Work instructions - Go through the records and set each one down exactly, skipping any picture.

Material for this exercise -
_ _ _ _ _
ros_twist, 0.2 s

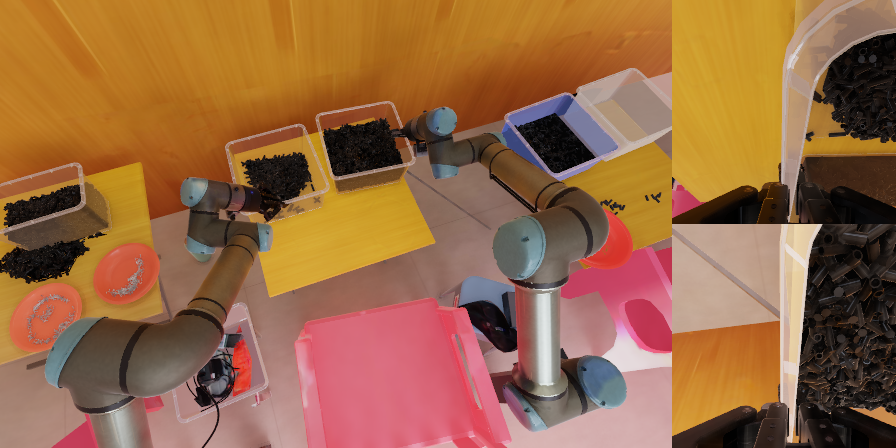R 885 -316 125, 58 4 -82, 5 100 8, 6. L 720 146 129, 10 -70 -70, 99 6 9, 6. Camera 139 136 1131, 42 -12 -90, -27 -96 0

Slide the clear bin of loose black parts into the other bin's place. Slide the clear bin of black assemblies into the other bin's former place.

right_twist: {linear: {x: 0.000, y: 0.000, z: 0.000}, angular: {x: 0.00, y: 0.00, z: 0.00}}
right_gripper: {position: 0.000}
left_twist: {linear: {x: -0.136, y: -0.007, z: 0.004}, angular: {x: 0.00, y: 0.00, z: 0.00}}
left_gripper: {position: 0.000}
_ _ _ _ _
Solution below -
ros_twist, 0.2 s

R 885 -316 125, 58 4 -82, 5 100 8, 6. L 720 146 129, 10 -70 -70, 99 6 9, 6. Camera 139 136 1131, 42 -12 -90, -27 -96 0

Slide the clear bin of loose black parts into the other bin's place. Slide the clear bin of black assemblies into the other bin's former place.

right_twist: {linear: {x: 0.000, y: 0.000, z: 0.000}, angular: {x: 0.00, y: 0.00, z: 0.00}}
right_gripper: {position: 0.000}
left_twist: {linear: {x: -0.136, y: -0.007, z: 0.004}, angular: {x: 0.00, y: 0.00, z: 0.00}}
left_gripper: {position: 0.000}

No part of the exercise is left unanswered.